Jörn Budesheim hat geschrieben : ↑ Do 7. Dez 2017, 06:12
Es geht Gabriel um die Bilder, die sich der menschliche Geist von sich selbst macht: "Dieser Geist hat keine Realität, die von diesen Selbstbildern so unabhängig wäre, dass man einfach diese unabhängige Realität des Geistes mit seinem Selbstbildung vergleichen könnte. Er existiert nur so, dass er sich Selbstbilder macht. Er wird damit immer auch zu dem, wozu er sich macht. Genau deswegen hat er eine Geschichte, die Geistesgeschichte."
An diesem Punkt stimmt ich exakt mit Gabriel überein.
Mit dem etwas merkwürdigen Unterschied, dass ich das "Weltbild" nenne und Gebriel alle Weltbilder für gefährlich hält und gerne abschaffen würde.
Jörn Budesheim hat geschrieben : ↑ Do 7. Dez 2017, 06:12
Es geht in diesen beiden kurzen Ausschnitten, die ich zu Beginn gepostet habe - Film und Text - genau um das, was Gabriel gleich zu Beginn auch klar und deutlich sagt, nämlich um die gegenwärtige Fehldeutung der Menschheit durch sich selbst.
Nur kann es die, nach Gabriel, eigentlich nicht geben, denn Fehldeutung setzt ja eine richtige Referenzdeutung voraus und genau die soll es ja nicht geben.
Das ist es auch was ich die ganze Zeit bei Gabriel nicht kapiere.
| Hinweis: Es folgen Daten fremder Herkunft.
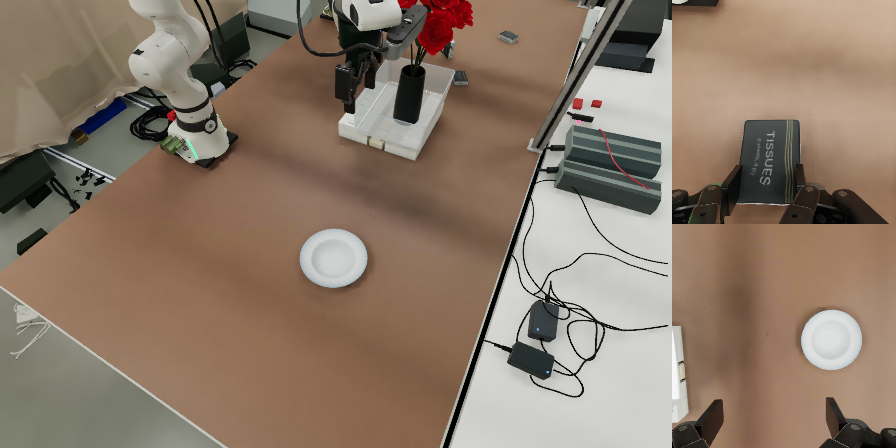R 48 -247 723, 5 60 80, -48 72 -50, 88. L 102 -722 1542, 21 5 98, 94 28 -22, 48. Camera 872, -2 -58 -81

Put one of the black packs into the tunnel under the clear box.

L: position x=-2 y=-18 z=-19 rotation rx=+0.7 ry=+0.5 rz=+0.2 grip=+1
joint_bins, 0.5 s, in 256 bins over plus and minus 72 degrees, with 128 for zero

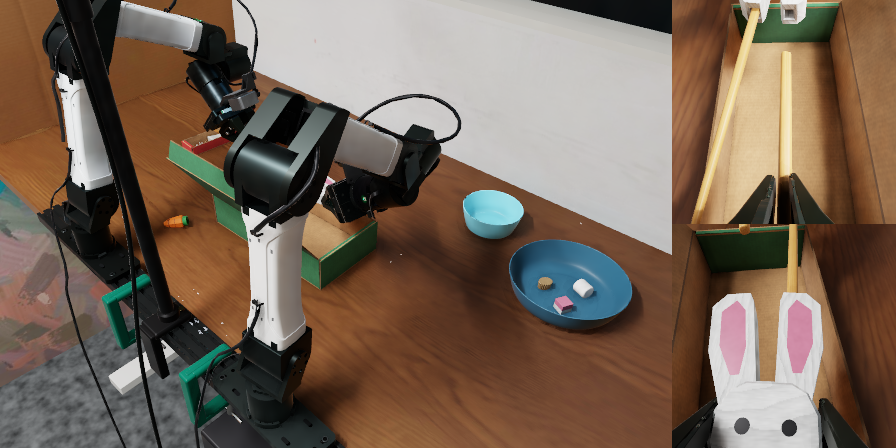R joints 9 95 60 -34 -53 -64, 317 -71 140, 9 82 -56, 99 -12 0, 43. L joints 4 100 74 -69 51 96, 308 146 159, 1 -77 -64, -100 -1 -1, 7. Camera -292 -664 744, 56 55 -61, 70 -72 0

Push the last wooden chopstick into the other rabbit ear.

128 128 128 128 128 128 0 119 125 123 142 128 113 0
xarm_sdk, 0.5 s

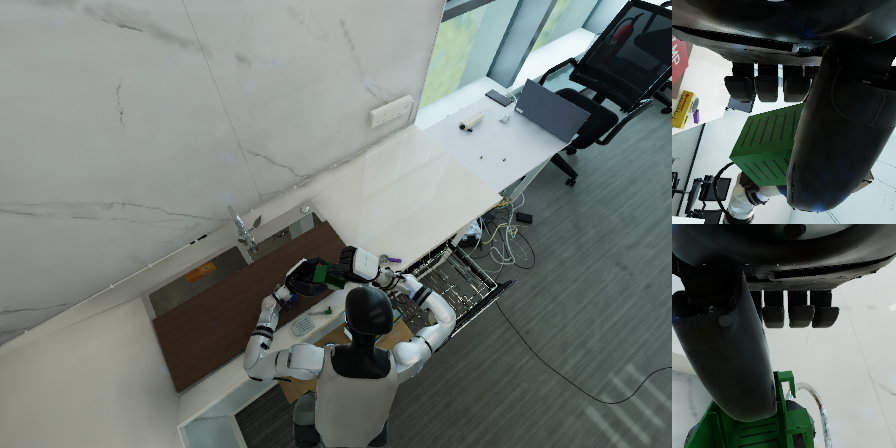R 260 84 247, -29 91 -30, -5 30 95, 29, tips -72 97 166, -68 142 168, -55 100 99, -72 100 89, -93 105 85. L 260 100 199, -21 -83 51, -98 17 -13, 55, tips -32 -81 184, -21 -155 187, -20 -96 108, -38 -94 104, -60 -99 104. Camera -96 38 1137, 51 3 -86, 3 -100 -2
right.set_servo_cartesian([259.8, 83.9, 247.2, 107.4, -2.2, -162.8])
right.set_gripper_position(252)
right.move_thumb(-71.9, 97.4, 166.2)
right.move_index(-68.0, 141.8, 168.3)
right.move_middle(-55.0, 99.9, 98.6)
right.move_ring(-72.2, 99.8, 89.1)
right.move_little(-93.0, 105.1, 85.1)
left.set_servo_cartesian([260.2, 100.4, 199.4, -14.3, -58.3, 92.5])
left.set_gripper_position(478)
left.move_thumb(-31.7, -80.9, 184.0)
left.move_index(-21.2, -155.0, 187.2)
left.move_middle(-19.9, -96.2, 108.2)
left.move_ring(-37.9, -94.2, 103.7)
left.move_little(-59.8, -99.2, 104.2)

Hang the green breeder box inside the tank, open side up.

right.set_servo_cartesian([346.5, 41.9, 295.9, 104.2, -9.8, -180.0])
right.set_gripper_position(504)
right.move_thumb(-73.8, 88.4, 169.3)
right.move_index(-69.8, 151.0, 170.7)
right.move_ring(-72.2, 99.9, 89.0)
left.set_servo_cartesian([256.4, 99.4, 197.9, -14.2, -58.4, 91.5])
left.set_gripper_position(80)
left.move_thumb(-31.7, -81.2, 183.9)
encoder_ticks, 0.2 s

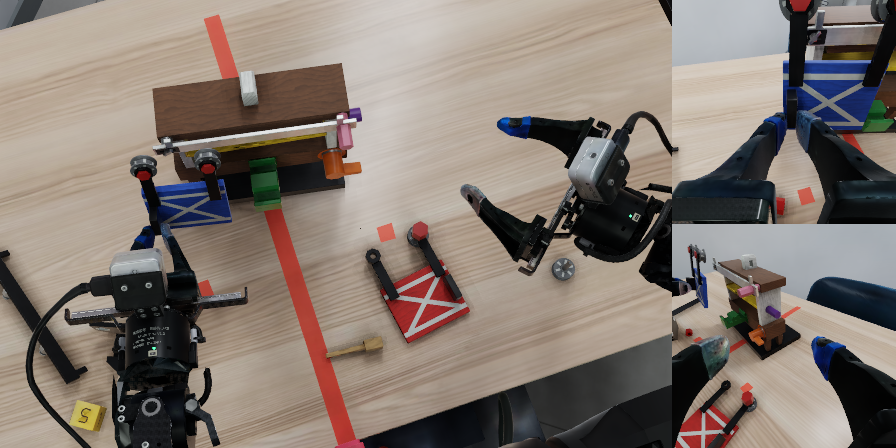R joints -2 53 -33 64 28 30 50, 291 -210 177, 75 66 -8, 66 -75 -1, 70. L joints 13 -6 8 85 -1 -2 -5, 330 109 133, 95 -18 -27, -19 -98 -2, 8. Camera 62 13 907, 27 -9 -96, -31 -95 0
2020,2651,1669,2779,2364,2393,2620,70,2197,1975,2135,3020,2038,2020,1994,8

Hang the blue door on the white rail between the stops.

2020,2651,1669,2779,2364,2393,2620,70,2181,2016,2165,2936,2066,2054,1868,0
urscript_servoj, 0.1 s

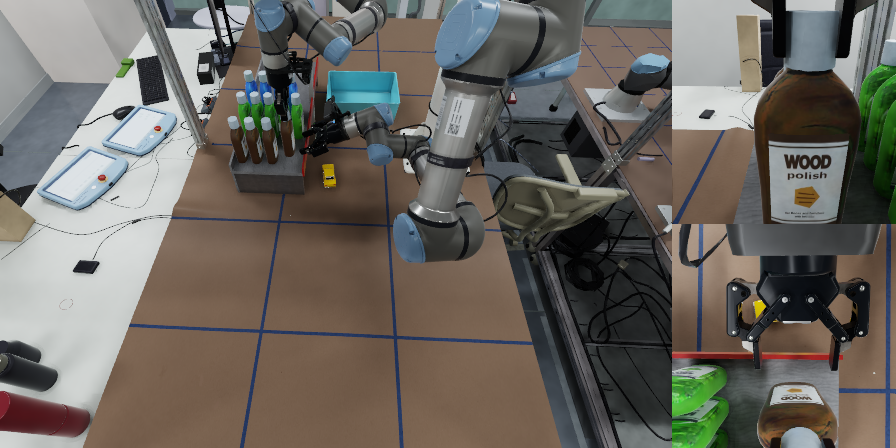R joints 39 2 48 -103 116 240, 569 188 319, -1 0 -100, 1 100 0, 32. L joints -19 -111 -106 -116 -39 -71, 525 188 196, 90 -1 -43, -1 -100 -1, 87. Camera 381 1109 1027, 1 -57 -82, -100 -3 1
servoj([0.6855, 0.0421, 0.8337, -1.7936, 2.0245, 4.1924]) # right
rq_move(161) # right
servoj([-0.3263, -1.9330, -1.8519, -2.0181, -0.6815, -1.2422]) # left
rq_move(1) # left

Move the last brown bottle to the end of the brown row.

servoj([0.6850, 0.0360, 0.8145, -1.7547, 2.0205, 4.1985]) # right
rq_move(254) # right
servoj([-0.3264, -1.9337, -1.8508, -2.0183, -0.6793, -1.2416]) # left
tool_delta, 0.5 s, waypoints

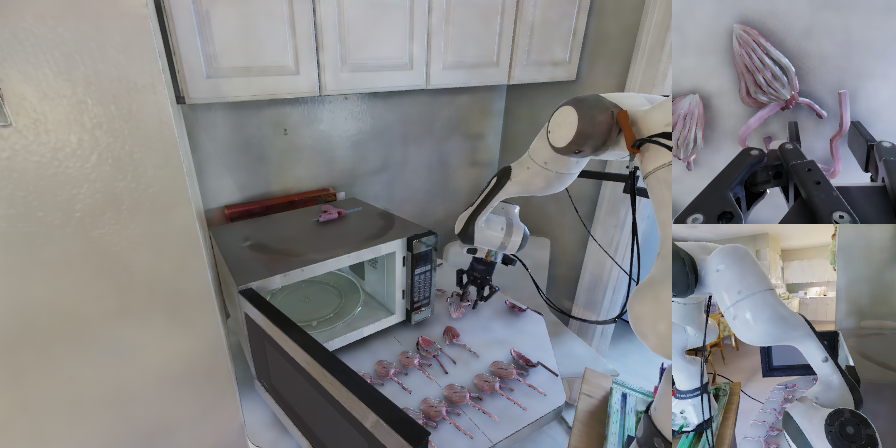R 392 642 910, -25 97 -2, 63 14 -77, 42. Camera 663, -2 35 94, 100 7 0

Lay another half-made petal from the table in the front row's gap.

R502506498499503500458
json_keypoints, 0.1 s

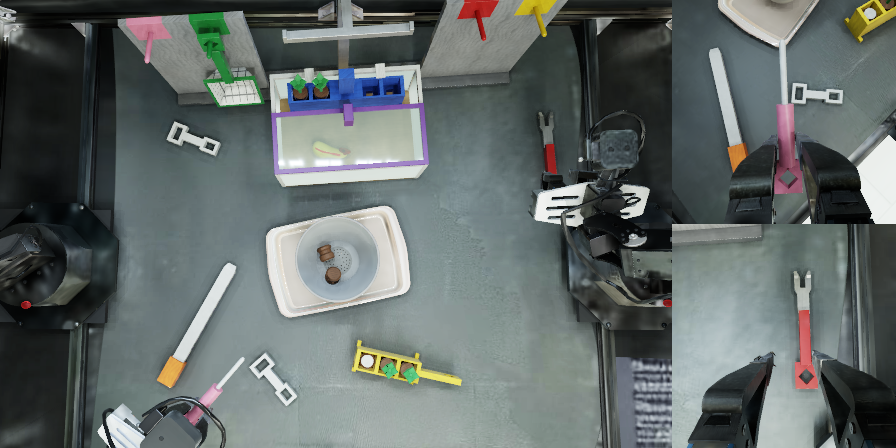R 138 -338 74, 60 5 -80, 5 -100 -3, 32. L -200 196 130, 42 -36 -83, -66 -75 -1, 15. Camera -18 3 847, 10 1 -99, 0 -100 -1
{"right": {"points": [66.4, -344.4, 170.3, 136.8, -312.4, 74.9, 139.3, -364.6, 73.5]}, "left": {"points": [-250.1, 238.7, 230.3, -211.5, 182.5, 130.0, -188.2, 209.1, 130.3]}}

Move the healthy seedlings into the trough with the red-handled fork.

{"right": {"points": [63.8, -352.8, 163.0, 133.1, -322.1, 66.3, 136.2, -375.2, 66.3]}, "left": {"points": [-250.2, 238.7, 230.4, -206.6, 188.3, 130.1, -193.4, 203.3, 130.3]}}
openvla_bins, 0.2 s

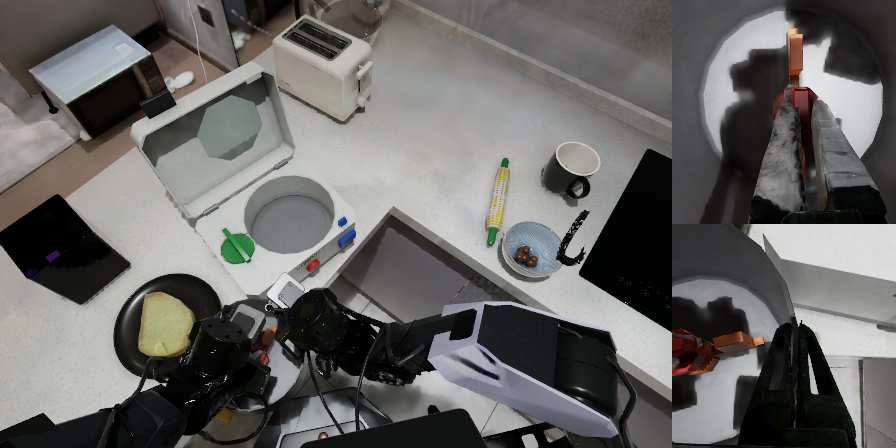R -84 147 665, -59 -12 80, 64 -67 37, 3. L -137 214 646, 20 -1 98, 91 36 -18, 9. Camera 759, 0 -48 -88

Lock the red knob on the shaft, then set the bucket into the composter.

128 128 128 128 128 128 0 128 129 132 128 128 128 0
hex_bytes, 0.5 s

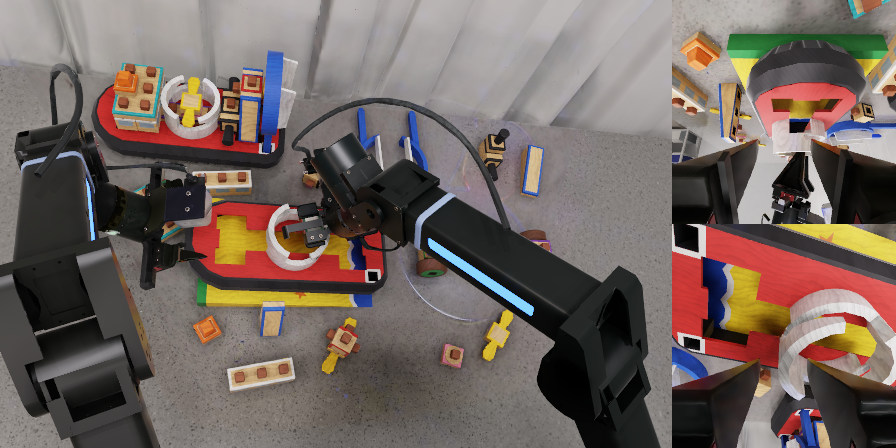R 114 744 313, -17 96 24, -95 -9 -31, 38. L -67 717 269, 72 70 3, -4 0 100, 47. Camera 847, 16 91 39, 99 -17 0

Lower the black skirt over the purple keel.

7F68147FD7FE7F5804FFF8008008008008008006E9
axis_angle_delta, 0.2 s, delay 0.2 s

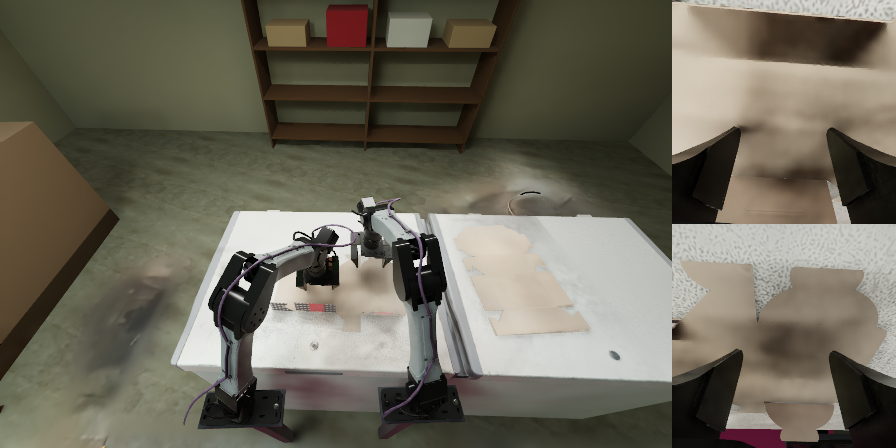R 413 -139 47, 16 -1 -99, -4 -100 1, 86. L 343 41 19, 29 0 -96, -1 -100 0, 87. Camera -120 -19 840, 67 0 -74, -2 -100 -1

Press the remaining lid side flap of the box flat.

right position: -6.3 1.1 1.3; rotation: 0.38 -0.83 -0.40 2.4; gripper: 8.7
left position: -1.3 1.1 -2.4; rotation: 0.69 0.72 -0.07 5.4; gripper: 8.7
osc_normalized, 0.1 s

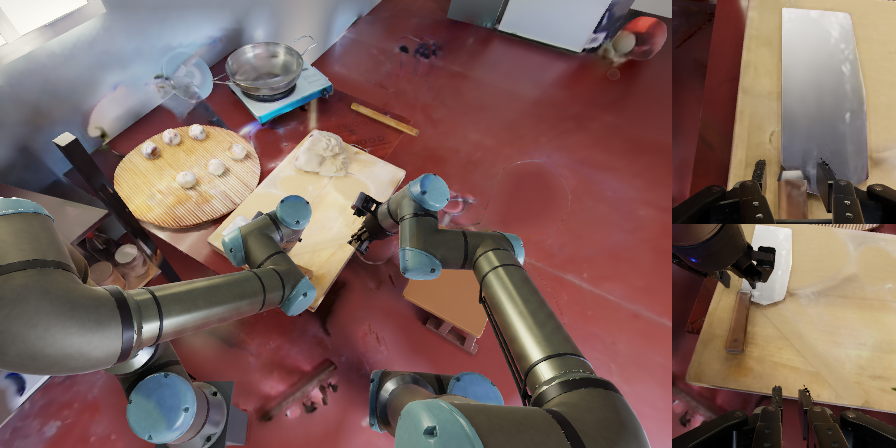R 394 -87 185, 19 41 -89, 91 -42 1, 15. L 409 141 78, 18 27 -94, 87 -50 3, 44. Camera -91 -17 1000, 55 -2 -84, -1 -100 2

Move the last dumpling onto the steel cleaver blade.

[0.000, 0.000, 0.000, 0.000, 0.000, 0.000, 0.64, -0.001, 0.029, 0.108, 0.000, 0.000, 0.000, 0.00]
In dem erwähnten podcast geht es ja darum, dass Gabriel jemand ist, der klar das Wort "falsch" wieder in die Philosophie einführen will. Im Sinne von: Nicht drum herum reden, sondern klar benennen, wenn etwas falsch ist.
Das geht aber auch nur, bei dem Rückgriff auf "richtige" Lesarten, die ich gerade in der Rede von den Sinnfeldern nicht finde, oder eben auf logischen Fehler, Inkonsistenzen. Nun zeichnet sich der Biologismus aber oft nicht durch Inkonsistenzen, sondern eine Engführung der Interpretation aus, deren eigentliches Problem ist, dass sie für menschenverachtende Sichtweisen missbraucht werden kann. Aber konsistent ist das.
Das ist auch gerade das Problem, mit den auswendig gelernten Floskeln. Eine lautet, dass die Religion ein primitives System sei, aus dem die Wissenschaft uns befreit hat. Damit bin ich groß geworden, als Atheist, der Religion für nicht ein mal mehr der Rede wert empfand. Als privates Hobby, okay, aber ansonsten. Nun, um es kurz zu machen. Auch an die Wissenschaft wird mitunter geglaubt, wie an eine religiöse Offenbarung und kaschiert dabei - weil ja alles so vernünftig, empirisch und beweisbar ist - den quasireligiösen Kern der Geschichte, plus die treibenden Affekte von jeder Menge wüster Aggression.
Da geht es dann wirklich darum, ob jemand aus einem wissenschaftlichen Bewusstsein heraus agiert oder als gläubiger Mensch, der seinen Glauben (von dem er nichts weiß und den er leugnet) auf die Wissenschaft projiziert. Dann hat Dawkins eben die Papstrolle inne (inzwischen nimmt ihn niemand mehr für voll, vor 10 Jahren sah das anders aus) und er und Dennett werden als Letztautoritäten zitiert.
Die Botschaft für uns ist, dass es religiöses Denken auch im Namen der Wissenschaft gibt und das beste System, was diese Stränge subsumiert finde ich nach wie vor bei Wilber, der diese Differenz zwischen Selbstbild und Weltbild beschreibt. Der Fehler, den Dawkins-Jünger machen, ist, dass sie meinen, wer sich mit Wissenschaftsterminologie schmückt, sei automatisch vor jeder Art religiöser Denkweise gefeit.